Jeudi, aux quatre coins de Lyon se fêtait la reddition de l’Allemagne nazie. L’Europe meurtrie retrouvait une paix chèrement payée. L’Association des Amis de l’Afrique Francophone ( AMAF) a tenu, pour la 4ème année en ce jour de mémoire, à honorer les milliers de soldats venus d’Afrique pour participer à la libération de notre pays.
Du cimetière militaire de la Doua au Tata sénégalais
L’hommage débuta au cimetière militaire de la Doua. Dans cette vaste nécropole, reposent des combattants étrangers tombés sur notre sol. Américains, Marocains, Canadiens, Tunisiens, Sénégalais, Russes… Des hommes venus d’ailleurs qui n’avaient pas la même langue, la même religion voire la même couleur de peau. Ils sont là, réunis dans la mort, tous égaux. Le grand Rabbin de Lyon, Richard Wertenschlag exprima, dans sa prière, une très belle pensée universelle de paix soulignant que nous sommes tous des enfants d’Abraham. Il exhorta les personnes présentes à ne pas négliger le devoir de mémoire, « il est une nécessité pour combattre les régimes qui tuent, martyrisent, avilissent des êtres humains ». Un jeune collégien, Pierre –Henri Roland soulignait quant à lui, que ce devoir est un moyen d’éviter de renouveler les erreurs passées. « Je suis fier d’être un témoin de cette histoire » concluait-il avant de déposer une gerbe.
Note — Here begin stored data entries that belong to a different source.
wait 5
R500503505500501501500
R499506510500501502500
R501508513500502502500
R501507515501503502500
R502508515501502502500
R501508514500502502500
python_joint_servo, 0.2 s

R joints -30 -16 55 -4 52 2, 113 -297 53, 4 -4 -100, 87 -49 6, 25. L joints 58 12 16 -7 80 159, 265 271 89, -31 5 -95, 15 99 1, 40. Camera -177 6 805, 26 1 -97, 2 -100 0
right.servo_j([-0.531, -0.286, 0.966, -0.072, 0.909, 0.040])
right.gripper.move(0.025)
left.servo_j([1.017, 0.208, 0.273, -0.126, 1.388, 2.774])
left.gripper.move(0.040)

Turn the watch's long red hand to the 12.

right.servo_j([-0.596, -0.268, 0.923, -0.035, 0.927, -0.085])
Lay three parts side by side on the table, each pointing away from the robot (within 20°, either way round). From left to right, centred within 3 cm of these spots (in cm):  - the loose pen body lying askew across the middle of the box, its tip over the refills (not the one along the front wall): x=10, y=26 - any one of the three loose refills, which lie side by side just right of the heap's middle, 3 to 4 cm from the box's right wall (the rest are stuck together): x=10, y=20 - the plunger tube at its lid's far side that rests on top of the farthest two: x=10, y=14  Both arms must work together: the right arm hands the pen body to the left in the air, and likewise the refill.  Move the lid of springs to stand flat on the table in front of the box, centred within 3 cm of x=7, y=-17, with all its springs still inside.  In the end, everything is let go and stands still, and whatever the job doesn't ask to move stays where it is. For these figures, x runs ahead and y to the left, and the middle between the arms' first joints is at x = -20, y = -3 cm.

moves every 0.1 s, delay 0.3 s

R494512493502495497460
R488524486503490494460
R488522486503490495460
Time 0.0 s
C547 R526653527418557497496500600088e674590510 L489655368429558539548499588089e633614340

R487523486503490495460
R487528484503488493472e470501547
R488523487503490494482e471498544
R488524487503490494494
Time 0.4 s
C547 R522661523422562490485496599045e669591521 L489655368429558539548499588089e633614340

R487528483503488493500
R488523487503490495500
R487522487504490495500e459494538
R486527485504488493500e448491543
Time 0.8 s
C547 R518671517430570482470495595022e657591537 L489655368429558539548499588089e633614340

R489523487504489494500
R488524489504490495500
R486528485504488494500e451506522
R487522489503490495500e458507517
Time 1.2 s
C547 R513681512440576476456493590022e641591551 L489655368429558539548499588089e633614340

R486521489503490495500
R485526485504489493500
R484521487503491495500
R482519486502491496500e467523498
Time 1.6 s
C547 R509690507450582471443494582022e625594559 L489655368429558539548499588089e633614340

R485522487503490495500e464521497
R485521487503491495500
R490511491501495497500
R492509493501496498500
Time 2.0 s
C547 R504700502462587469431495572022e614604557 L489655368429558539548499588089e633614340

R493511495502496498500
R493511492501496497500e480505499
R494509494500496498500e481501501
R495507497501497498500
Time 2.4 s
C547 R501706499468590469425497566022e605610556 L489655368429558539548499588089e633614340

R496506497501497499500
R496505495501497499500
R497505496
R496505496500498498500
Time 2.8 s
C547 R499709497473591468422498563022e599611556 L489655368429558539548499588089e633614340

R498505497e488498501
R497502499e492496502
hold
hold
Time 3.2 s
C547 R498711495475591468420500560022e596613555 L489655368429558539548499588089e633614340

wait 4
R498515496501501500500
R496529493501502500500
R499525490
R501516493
Delphine Baya, la présidente de l’AMAF emmenait ses compagnons à Chasselay où les murs rouges du Tata sénégalais accrochent le regard. Dans ce cimetière dédié aux 180 soldats sénégalais exécutés par les SS en 1940 après un combat héroïque. Il fût érigé en 1942 pour honorer cette bravoure. Monsieur Cheikh Sadibou Diallo, Consul Général du Sénégal à Lyon, Pascal Bernard-Granger, maire de Chasselay, Mr Gaci, représentant du culte musulman en Rhône-Alpes et les nombreuses personnes présentes assistèrent à la montée des couleurs. Mr le Consul Général rappella , non sans émotion, que « ces soldats d’ailleurs avaient sacrifié leur vie pour un idéal auquel ils croyaient : une France libre et digne ». Ceux qui survécurent à deux jours de combats, furent exécutés sans hésitation par l’armée allemande. « Ce lieu de recueillement est le symbole des liens qui unissent nos pays, des liens de fraternité et de respect. Ainsi les tirailleurs « sénégalais » étaient marocains, algériens, soudanais, ivoiriens, centrafricains, tchadien, gabonais, camerounais ou encore malgaches ou béninois. Bref, issus de tout l’empire colonial français en Afrique. Le Consul souligna que l’Histoire doit retenir que pour le débarquement du 15 août, la moitié des 250 000 hommes de l’armée française de libération était issue d’un Continent, où fut instaurée (au Tchad) la première capitale de la France libre du Général De Gaulle. Sur les 170 000 tirailleurs engagés dans la seconde Guerre Mondiale, 40 000 trouveront la mort, quelque 72 000 seront blessés. C’est, entre autres, pour tous ces sacrifices et contre l’oubli que cette cérémonie prenait toute sa valeur.
Cette matinée du souvenir se termina à la mairie du 8 ème où Naïma Gamaz-Benjamin adjointe soulignait que la collectivité a elle aussi son rôle à jouer dans la préservation de la mémoire.